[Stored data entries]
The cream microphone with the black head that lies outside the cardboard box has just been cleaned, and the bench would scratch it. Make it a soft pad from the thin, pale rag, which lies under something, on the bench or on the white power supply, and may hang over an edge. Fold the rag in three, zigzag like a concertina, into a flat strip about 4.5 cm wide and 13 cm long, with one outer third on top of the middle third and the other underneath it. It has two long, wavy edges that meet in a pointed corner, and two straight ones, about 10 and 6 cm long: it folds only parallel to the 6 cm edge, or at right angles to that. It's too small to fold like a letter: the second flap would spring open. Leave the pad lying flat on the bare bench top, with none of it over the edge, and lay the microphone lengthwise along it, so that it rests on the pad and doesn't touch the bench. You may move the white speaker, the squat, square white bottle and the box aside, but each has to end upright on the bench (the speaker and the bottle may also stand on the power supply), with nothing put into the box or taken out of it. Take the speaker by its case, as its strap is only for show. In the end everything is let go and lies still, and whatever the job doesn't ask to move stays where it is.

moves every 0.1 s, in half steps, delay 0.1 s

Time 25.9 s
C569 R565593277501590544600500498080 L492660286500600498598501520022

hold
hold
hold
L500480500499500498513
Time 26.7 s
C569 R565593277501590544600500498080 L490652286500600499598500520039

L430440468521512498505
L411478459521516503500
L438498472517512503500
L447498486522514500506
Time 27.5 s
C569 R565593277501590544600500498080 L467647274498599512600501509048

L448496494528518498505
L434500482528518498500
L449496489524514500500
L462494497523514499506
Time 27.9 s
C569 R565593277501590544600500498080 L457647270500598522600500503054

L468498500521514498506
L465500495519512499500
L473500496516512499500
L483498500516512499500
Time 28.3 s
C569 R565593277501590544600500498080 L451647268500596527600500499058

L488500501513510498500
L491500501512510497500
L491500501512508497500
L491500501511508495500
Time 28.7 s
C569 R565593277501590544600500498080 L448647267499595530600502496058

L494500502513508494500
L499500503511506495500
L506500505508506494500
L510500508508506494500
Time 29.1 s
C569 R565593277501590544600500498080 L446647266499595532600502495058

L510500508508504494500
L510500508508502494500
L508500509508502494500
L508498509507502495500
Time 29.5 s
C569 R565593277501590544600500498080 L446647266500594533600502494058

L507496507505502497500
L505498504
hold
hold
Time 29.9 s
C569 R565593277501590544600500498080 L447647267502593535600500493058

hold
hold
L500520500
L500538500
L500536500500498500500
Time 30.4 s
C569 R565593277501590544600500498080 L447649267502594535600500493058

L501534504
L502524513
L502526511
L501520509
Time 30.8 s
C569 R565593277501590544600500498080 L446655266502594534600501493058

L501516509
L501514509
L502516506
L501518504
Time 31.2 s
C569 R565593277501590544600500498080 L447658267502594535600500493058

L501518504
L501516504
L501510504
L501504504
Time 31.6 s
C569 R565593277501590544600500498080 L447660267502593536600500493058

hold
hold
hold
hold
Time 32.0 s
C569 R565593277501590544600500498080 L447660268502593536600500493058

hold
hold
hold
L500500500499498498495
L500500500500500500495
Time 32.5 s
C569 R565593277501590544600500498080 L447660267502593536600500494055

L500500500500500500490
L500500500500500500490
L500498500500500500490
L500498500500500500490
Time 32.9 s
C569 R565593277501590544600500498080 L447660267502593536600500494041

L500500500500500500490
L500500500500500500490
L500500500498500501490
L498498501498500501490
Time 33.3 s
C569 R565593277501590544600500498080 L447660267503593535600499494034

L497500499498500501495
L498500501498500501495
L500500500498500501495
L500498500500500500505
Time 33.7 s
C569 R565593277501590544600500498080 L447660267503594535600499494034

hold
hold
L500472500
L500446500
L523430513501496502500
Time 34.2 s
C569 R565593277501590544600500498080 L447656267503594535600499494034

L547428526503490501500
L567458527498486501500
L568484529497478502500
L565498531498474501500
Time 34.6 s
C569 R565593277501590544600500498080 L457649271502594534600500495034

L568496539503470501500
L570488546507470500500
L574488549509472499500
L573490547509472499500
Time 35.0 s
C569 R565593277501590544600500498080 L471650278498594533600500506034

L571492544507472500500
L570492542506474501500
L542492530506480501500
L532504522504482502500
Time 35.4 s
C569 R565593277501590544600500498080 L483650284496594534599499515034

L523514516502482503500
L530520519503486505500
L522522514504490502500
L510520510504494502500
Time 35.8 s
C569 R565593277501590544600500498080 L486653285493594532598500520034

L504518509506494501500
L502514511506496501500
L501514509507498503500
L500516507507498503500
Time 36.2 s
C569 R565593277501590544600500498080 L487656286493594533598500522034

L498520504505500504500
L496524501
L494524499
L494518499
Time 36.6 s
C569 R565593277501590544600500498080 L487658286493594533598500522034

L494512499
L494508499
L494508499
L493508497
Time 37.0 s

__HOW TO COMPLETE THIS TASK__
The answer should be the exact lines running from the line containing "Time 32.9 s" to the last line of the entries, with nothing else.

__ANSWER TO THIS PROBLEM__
Time 32.9 s
C569 R565593277501590544600500498080 L447660267502593536600500494041

L500500500500500500490
L500500500500500500490
L500500500498500501490
L498498501498500501490
Time 33.3 s
C569 R565593277501590544600500498080 L447660267503593535600499494034

L497500499498500501495
L498500501498500501495
L500500500498500501495
L500498500500500500505
Time 33.7 s
C569 R565593277501590544600500498080 L447660267503594535600499494034

hold
hold
L500472500
L500446500
L523430513501496502500
Time 34.2 s
C569 R565593277501590544600500498080 L447656267503594535600499494034

L547428526503490501500
L567458527498486501500
L568484529497478502500
L565498531498474501500
Time 34.6 s
C569 R565593277501590544600500498080 L457649271502594534600500495034

L568496539503470501500
L570488546507470500500
L574488549509472499500
L573490547509472499500
Time 35.0 s
C569 R565593277501590544600500498080 L471650278498594533600500506034

L571492544507472500500
L570492542506474501500
L542492530506480501500
L532504522504482502500
Time 35.4 s
C569 R565593277501590544600500498080 L483650284496594534599499515034

L523514516502482503500
L530520519503486505500
L522522514504490502500
L510520510504494502500
Time 35.8 s
C569 R565593277501590544600500498080 L486653285493594532598500520034

L504518509506494501500
L502514511506496501500
L501514509507498503500
L500516507507498503500
Time 36.2 s
C569 R565593277501590544600500498080 L487656286493594533598500522034

L498520504505500504500
L496524501
L494524499
L494518499
Time 36.6 s
C569 R565593277501590544600500498080 L487658286493594533598500522034

L494512499
L494508499
L494508499
L493508497
Time 37.0 s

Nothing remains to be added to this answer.